人によりますが、工程管理(ネットワーク)は計算手順を覚えれば安定して得点でき、努力が点に直結しやすい分野です。暗記が得意なら法規も頻出テーマが絞られているため対策しやすいでしょう。両方準備し、当日書きやすいほうを選ぶのが理想です。
落ちた人は次の年、何から見直すべきですか?
まず、自分の答案が「設問の条件に沿っていたか」「数値・専門用語で具体的に書けていたか」を点検してください。経験記述前提の古い対策をしていないかの確認も必須です。そのうえで、新形式対応の教材で頻出テーマを理解し直し、書いて・確認するループを組み直すのが近道です。

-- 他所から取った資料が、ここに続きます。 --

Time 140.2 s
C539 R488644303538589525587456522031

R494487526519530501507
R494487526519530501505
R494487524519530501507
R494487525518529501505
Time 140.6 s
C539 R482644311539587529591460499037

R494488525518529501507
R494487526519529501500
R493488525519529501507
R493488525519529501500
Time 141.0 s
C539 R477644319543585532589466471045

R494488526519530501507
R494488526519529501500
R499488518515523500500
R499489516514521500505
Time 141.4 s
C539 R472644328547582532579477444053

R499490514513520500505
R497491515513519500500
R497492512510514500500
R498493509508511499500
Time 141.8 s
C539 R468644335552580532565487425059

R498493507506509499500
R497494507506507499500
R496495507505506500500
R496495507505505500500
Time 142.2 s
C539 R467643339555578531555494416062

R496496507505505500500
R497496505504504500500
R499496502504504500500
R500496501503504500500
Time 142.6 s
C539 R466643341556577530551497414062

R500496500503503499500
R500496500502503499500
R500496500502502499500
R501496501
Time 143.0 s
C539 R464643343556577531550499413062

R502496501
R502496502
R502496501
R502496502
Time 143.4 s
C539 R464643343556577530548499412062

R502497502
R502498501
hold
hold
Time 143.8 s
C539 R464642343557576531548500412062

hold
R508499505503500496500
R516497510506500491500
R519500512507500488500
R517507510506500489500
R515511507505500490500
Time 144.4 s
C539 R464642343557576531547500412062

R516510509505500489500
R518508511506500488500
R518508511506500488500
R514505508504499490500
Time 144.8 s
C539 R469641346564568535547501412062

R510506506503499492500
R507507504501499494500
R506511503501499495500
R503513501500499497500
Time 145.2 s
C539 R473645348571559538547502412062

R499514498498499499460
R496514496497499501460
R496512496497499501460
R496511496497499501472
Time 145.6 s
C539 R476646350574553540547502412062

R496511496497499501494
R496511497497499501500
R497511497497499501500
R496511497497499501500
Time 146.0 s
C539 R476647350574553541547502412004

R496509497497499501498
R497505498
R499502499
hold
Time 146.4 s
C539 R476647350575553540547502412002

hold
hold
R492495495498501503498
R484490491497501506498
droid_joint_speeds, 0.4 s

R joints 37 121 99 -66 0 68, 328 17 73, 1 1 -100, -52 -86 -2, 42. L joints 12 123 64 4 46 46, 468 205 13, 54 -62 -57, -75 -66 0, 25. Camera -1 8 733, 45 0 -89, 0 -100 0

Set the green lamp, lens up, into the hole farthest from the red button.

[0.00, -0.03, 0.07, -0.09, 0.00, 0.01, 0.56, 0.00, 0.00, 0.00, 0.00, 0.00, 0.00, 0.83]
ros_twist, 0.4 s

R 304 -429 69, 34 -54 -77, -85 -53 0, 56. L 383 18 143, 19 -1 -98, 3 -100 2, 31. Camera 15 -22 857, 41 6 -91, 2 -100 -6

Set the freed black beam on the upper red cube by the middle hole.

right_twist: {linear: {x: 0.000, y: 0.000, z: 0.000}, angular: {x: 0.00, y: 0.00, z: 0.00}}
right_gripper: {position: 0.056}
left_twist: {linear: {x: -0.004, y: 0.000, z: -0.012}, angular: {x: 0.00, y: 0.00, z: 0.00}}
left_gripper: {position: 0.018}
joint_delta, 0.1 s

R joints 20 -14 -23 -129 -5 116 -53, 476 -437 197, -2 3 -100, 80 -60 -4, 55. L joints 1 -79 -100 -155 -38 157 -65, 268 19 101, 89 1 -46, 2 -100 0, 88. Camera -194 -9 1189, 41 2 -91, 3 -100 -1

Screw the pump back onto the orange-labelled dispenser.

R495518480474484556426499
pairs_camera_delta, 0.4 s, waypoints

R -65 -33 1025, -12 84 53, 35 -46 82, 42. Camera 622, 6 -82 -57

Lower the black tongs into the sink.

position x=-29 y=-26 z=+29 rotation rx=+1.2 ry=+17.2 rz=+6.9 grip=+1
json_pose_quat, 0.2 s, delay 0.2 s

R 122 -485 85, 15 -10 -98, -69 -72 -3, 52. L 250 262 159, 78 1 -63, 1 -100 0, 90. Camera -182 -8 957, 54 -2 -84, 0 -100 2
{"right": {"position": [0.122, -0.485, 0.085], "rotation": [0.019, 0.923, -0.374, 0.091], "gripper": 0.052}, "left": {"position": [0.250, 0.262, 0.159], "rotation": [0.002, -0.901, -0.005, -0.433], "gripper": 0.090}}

まとめ|「頻出テーマ × 落ちる型の回避 × 書く練習」で突破する
最後に要点を整理します。
| ポイント | 内容 |
|---|---|
| 出るところは読める | 必須3問(設備全般・工程管理・法規)+選択(空調 or 衛生)。頻出テーマは分野ごとに明確で、特に工程管理のクリティカルパス・最早最遅、法規の作業主任者・危険の防止は毎年級の頻出です。 |
| 落ちる型を避ける | 設問の読み違い、抽象的な記述、古い対策、丸暗記、時間切れ、客観評価の欠如ーーこの6つを潰すだけで合格率は上がります。 |
| 新形式対応教材で書く練習を積む | 理解して、書いて、確認するループを回すことが、不合格の型を確実に克服する道です。 |
二次試験は「知っているか」ではなく「伝わるように書けるか」を問う試験です。頻出テーマを理解ベースで押さえ、落ちる型を避け、手を動かして仕上げていきましょう。